Kekerasan Simbolik Pada Sistem Pendidikan Sekolah Menengah di Pangkal Pinang, Bangka

Oleh : Akhiriyah Mahasiswa Sosiologi UBB Semester 5

ERANEWS.CO.ID — Kekerasan dan pendidikan adalah hal yang bertentangan, Pendidikan memberikan kebaikan sedangkan kekerasan adalah hasil dari ketidak baikan.

Tindakan kritis harus diambil jika terjadi kekerasan di dunia pendidikan. Keras bentuk kekerasan fisik dan verbal yang paling umum dikenal. Namun, dari sudut pandang kasar Johan Galtung, seorang filsafat sosial, juga melihat kekerasan sebagai salah satu jenis
kekerasan. Yang terjadi ketika manusia dipengaruhi sehingga realisasi fisik dan pikirannya yang sebenarnya berada di atas realisasi potensialnya (Santoso, 2013:10).

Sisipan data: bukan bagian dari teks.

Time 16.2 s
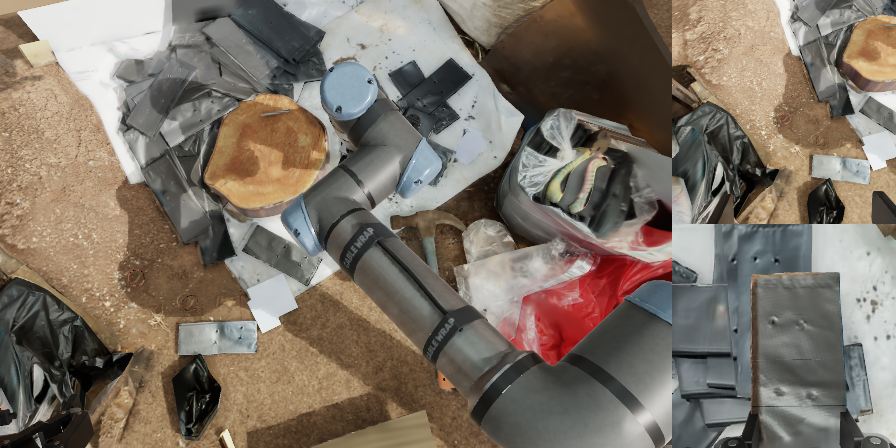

Itu berarti Kekerasan tidak hanya fisik atau verbal; ada bentuk lain. Yang dapat berdampak lebih besar, yaitu kerusakan fisik dan mental sebagai akibat dari tekanan dari pelaku.

Bourdieu menyebut jenis kekerasan ini sebagai kekerasan simbolik. Sekolah dapat menjadi tempat di mana kelas populer, borjuis, dan dominan bertemu. Dengan demikian, penelitian ini bertujuan untuk mempelajari berbagai jenis kehadiran kekerasan simbolik di dunia pendidikan, khususnya di sekolah melalui sistem pendidikan yang telah disetujui oleh kebijakan.

Karena kekerasan simbolik sulit untuk diidentifikasi, penelitian ini penting untuk dilakukan. Kekerasan simbolik hadir dalam sistem normal atau umum. Namun, kepekaan terhadap sistem dapat diamati. Menurut
Pierre Bourdieu, ada tiga alasan kekerasan simbolik. Biasa, kelas, dan modal. Ada banyak kebiasaan di sekolah. kebiasaan, modal, dan kelas. Setiap orang melahirkan melalui ketiga hal tersebut. berbeda, sehingga terjadi dominasi pemikiran dalam bentuk pemaksaan pandangan yang berbentuk sistem.

Salah satu contohnya adalah penggunaan media pembelajaran yang bias oleh siswa di kelas atas. Siswa di kelas bawah pasti tidak memahami media pembelajaran yang digunakan oleh pengajar. Jika ini berlanjut dan tetap sama, itu adalah bentuk kekerasan simbolik terhadap kelas bawah, yang menunjukkan ketidak netralan, ini merupakan bentuk kekerasan simbolik bagi kelas bawah, dan ini telah menunjukkan ketidaknetralan dalam dunia pendidikan.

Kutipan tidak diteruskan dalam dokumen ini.